Durch kindgerechtes Befragen und viel nonverbaler Kommunikation mit Gestikulieren können die Notfallsanitäter die Vorgeschichte von den beiden Kindern in groben Zügen ermitteln:

Vorgeschichte:

Nach Angaben der Kinder sei es ihrer Mutter bereits seit einigen Tagen nicht so gut gegangen, sie habe sich oft hinlegen müssen und habe auch hin und wieder über Kopfschmerzen geklagt.

Am heutigen Vormittag sei dann stärkere Übelkeit mit wiederholtem Erbrechen eingetreten. Es sei ihrer Mutter dann schwindelig geworden mit Gefühl wie auf einem Karussell.

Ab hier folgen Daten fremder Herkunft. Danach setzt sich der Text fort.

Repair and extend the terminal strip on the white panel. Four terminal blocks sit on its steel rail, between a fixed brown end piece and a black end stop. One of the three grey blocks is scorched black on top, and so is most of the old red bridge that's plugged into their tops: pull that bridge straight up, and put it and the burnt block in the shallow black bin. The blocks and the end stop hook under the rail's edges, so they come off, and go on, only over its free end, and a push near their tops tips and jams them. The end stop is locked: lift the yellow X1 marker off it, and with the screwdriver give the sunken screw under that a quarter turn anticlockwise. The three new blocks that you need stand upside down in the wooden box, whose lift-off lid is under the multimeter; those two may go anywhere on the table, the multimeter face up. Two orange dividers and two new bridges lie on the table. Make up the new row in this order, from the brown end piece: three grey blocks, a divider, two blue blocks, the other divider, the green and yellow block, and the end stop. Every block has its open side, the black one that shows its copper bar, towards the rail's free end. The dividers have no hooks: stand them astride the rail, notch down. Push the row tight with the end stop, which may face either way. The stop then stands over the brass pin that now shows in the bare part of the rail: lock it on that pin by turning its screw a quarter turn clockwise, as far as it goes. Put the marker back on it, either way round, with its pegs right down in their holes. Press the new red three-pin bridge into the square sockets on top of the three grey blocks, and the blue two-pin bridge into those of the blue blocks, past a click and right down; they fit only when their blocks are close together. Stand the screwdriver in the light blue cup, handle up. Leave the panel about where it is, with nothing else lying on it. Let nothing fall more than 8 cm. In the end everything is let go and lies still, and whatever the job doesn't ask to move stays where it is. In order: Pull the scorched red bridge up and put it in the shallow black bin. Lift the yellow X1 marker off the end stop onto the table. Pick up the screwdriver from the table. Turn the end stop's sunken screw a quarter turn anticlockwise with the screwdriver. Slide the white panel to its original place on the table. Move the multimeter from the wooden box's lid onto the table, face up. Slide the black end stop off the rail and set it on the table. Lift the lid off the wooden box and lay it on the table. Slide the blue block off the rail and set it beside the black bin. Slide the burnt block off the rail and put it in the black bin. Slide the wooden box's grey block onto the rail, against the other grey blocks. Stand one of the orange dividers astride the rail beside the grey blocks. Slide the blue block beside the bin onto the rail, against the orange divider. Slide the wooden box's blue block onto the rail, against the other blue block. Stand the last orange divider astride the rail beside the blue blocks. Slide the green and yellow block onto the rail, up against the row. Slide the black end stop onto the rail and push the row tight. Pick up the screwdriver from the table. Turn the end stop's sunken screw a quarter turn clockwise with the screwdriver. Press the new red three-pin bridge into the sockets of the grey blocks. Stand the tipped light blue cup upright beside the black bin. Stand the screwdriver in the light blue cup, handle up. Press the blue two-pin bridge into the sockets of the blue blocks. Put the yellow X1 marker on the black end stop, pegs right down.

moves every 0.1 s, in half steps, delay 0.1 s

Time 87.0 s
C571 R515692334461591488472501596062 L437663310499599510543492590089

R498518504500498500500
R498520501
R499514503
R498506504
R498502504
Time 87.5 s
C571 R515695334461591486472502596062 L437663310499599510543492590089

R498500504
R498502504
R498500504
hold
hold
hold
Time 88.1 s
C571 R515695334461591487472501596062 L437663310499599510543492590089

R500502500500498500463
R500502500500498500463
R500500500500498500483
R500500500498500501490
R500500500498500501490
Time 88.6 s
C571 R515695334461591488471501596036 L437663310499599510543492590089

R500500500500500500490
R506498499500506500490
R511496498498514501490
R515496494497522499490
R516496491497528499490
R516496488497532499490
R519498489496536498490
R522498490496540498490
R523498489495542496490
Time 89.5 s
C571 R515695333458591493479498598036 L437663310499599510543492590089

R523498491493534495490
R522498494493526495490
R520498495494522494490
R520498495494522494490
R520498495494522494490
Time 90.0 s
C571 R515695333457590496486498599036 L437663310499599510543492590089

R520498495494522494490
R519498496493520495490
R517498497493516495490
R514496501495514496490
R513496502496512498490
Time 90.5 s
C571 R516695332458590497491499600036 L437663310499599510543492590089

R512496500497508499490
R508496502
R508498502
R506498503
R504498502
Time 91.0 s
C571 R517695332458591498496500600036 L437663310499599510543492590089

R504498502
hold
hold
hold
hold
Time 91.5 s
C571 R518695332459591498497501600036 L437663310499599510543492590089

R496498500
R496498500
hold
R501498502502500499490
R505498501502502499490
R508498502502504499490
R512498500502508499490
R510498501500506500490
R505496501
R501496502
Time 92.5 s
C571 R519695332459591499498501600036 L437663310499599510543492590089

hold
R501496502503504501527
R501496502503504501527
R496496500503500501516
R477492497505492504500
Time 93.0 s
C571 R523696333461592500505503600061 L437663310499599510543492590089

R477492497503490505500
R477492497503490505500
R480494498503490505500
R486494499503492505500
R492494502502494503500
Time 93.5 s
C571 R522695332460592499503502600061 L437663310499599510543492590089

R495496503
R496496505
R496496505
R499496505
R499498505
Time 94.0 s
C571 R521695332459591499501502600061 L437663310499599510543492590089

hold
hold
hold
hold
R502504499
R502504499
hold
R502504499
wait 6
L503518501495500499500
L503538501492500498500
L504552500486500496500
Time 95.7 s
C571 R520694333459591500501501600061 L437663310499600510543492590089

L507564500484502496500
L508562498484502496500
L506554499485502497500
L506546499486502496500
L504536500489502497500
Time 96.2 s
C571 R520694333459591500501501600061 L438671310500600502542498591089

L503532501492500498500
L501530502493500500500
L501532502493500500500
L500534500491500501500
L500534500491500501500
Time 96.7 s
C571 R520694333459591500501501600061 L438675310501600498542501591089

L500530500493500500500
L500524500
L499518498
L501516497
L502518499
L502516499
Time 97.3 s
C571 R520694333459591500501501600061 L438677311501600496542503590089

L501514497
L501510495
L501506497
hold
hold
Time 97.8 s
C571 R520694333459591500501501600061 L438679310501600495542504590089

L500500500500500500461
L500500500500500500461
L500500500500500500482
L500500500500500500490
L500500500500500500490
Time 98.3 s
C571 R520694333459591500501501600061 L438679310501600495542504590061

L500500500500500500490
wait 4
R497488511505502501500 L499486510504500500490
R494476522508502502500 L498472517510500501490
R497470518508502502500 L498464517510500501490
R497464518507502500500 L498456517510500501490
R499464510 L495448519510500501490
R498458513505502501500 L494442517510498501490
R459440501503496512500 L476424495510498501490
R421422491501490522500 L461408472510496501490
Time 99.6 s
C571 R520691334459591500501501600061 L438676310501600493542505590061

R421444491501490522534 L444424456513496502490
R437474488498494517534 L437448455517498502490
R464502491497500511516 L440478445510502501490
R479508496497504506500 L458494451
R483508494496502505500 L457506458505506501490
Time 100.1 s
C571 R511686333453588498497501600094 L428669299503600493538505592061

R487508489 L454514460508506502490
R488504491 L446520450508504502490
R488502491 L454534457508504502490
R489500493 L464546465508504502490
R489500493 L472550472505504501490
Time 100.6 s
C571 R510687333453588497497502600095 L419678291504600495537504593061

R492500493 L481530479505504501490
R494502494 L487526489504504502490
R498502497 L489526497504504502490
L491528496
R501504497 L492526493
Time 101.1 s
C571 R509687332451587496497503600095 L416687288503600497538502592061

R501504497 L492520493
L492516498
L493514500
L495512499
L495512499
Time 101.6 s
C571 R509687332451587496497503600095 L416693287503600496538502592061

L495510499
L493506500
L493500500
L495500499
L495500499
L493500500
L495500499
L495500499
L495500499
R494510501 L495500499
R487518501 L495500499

Das Erbrochene sei nicht rötlich oder dunkel gewesen und sei bereits in der Toilette entsorgt worden.

Die Abfrage nach gleichzeitig aufgetretenem Durchfall wird zunächst bejaht, dann aber wieder verneint.

Als Vorerkrankung kann die Patientin dann (nach Weitergabe der Anfrage durch ihre Kinder) überraschenderweise einigermaßen verständlich eine vorbekannte „Blutarmut“ angeben.

Erstbefund:
Die 45-jährige Patientin ist bei geschlossenen Augen sofort erweckbar. Das Sprechen fällt ihr schwer. Bei unzureichenden Deutschkenntnissen der Patientin ist die Zustandsermittlung deutlich erschwert. Pupillen mittelweit isocor, Reaktion auf Licht und Konvergenz prompt. Kein Nystagmus erkennbar. Bei der weiteren Erstuntersuchung kein auffälliger Foetor, insbesondere kein Foetor alkoholicus. Blutdruck 120/70 mmHg, Puls 75 / Minute. Rhythmische Herzaktion. Pulsoxymetrie: SaO2 98 %.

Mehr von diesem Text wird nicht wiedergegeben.